MyShellup to dateLaunchedOpen SourceVoice Cloning ToolOpenVoiceIt has attracted a lot of attention. This innovative product was developed in collaboration with the Massachusetts Institute of Technology (MIT), Tsinghua University, and Canadian AI startup MyShell.OpenVoice employs a conceptually simple but highly efficient approach to cloning a user's voice almost instantly and using significantly fewer computing resources.

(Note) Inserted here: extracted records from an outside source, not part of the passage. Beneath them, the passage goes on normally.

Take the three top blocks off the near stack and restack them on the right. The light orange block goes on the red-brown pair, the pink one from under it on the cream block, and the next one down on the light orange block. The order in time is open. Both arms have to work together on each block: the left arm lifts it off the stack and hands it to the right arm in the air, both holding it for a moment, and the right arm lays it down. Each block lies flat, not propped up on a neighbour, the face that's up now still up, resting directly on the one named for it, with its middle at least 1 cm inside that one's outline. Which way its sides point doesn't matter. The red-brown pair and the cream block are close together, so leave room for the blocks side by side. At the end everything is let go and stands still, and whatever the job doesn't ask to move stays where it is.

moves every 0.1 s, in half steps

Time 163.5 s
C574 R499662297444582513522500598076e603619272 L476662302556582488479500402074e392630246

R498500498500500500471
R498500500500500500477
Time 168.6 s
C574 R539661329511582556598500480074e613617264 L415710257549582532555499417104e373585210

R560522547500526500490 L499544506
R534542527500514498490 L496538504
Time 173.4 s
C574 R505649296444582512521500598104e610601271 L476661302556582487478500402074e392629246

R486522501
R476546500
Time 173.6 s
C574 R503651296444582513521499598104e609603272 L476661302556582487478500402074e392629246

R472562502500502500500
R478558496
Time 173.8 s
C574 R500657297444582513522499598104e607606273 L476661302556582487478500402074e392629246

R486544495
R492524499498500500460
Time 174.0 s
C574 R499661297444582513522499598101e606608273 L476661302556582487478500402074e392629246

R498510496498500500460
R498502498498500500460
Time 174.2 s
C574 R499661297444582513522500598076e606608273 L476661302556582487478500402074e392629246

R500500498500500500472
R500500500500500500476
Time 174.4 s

The tool not only has the basic functionality of a voice clone, but also offers nuanced control options covering a wide range of aspects such as intonation, emotion, rhythm, pauses and intonation. This means that users can generate personalized voice clones with OpenVoice without spending a lot of time and computing resources.
In the authors' non-scientific tests, a relatively convincing speech clone was generated using OpenVoice on the HuggingFace platform, which was accomplished with only a few seconds of random speech. Unlike other voice cloning applications, the user does not need to read aloud a specific text fragment, but simply speaks random words for a few seconds to immediately generate a playable voice clone that reads the provided text prompts.
OpenVoice is backed by two main AI models: a text-to-speech (TTS) model and a "pitch shifter" model. the TTS model controls "stylistic parameters and language" and is trained with 30,000 sentence samples from two English speakers (US and UK accents), a Chinese speaker and a Japanese speaker. The TTS model controls "stylistic parameters and language" and is trained with 30,000 sentence audio samples from two English speakers (American and British accents), one Chinese speaker and one Japanese speaker. Meanwhile, the pitch shifter model was trained on 300,000 audio samples from more than 20,000 different speakers.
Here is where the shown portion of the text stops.